I posted this directly related feature request there asking for "Matter Casting " (a.k.a. MatterCast):

"Matter Casting" (a.k.a. MatterCast) audio/music and video player (streaming reciever) for new/upcoming video and music cast standard? · music-assistant · Discussion #2342 · GitHub

There is by the way a good summary of the Music Assistant project in this blog post:

Music Assistant 2.0: Your Music, Your Players - #927 by nbraude

Hedda · December 22, 2024, 8:33am

Would it be possible to add “Matter Casting” (a.k.a. MatterCast) audio/music and video player (streaming reciever) for new/upcoming video and music cast standard support in the future?

"Matter Casting" (a.k.a. MatterCast) audio/music and video player (streaming reciever) for new/upcoming video and music cast standard? · music-assistant · Discussion #2342 · GitHub

Please consider researching and planning for adding custom “Matter Casting” (a.k.a. MatterCast) receiver/client for Music Assistant and later in the future also “Matter Casting” streaming service for newer and upcoming connected smart-speakers and smart-displays/televisions (like the latest products from Amazon) that will be able to act as receiver endpoints and audio/music player for “Matter Casting” (a.k.a MatterCast) audio/music and video streaming when those become available.
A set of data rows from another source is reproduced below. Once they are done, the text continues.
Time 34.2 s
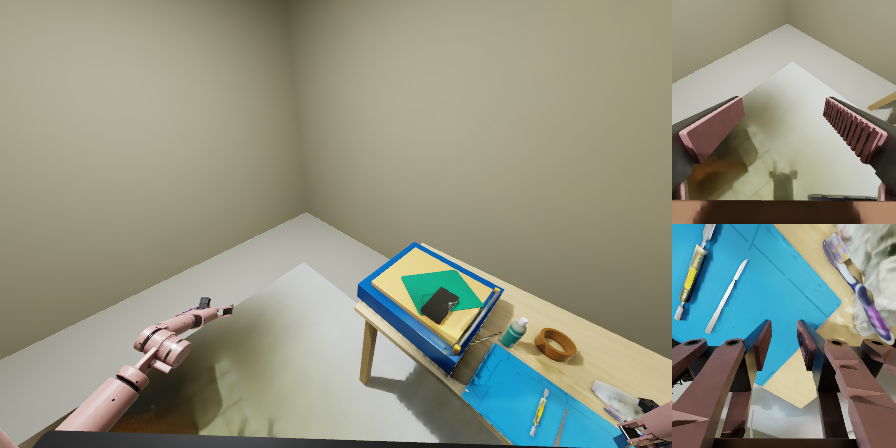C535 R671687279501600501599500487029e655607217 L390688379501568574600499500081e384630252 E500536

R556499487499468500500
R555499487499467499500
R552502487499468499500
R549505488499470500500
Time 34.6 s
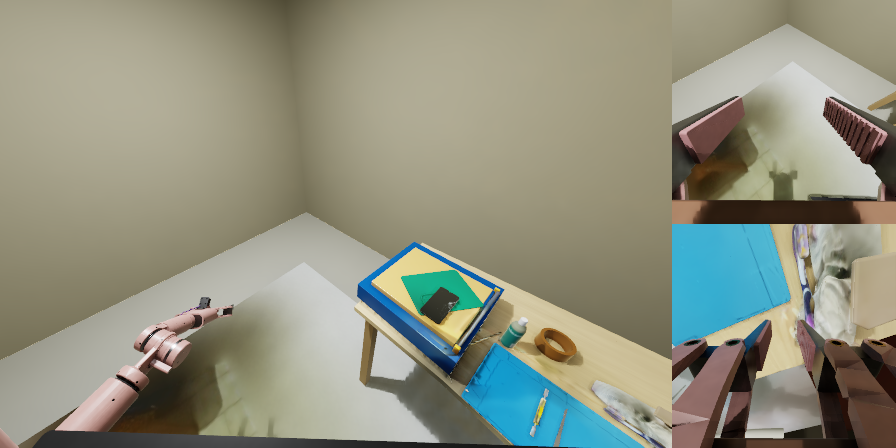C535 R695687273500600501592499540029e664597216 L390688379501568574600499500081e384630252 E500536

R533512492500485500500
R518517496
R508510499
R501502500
Matter Casting is aimed at democratize local video and audio casting in a universal way that can be supported by all ecosystems and platforms.
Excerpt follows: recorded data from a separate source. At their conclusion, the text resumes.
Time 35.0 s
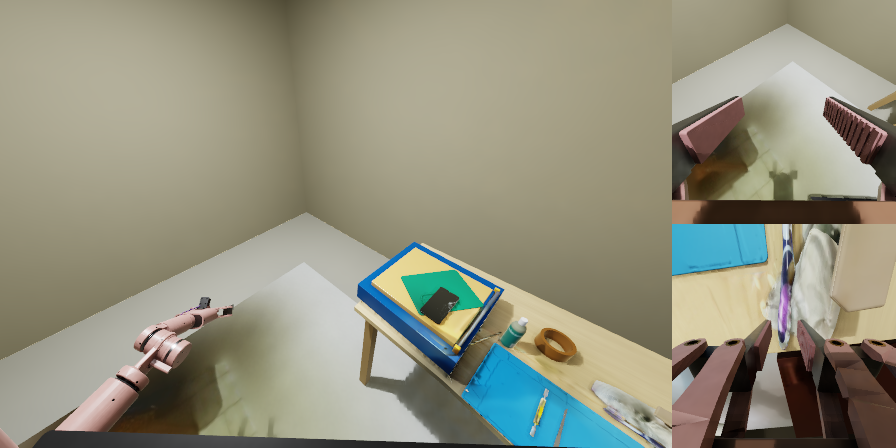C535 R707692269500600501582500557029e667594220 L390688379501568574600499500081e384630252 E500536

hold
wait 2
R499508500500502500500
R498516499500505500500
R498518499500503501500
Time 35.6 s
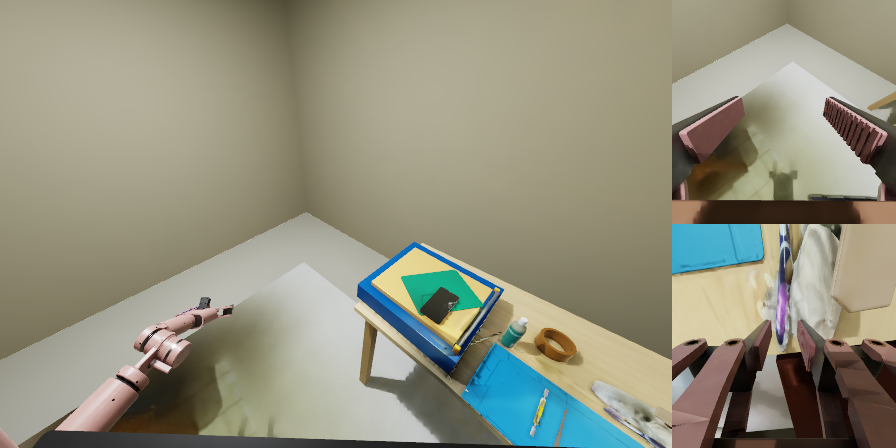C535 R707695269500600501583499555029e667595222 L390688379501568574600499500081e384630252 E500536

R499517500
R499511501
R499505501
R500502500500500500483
https://www.matteralpha.com/explainer/what-is-matter-casting (Note! unofficial explainer blog)
What is Matter Casting? | Know-how | matter-smarthome (Note! another unofficial blog)

“Matter Casting” is a new open protocol media streaming standard and the Matter Casting APIs for casting video and audio streams over a local network is only a small part of the currently much-hyped Matter standard suite for IoT which is being led, promoted and developed by the CSA (Connectivity Standards Alliance) and its very impressive list of member companies:

balloob · December 22, 2024, 9:32am

Yep, ffmpeg is used on the HA side to convert all incoming audio into something ESPHome understands (feature not limited to Voice PE)

balloob · December 22, 2024, 9:36am

Wyoming is an open voice assistant protocol that we created to allow hosting Speech-to-Text etc engines in different processes or hosts (like your beefy server). Voice PE leverages the ESPHome protocol as it’s an ESPHome device. Everything is open and we encourage people and companies to use and integrate them as they wish.

balloob · December 22, 2024, 9:37am

This is not possible yet but planned.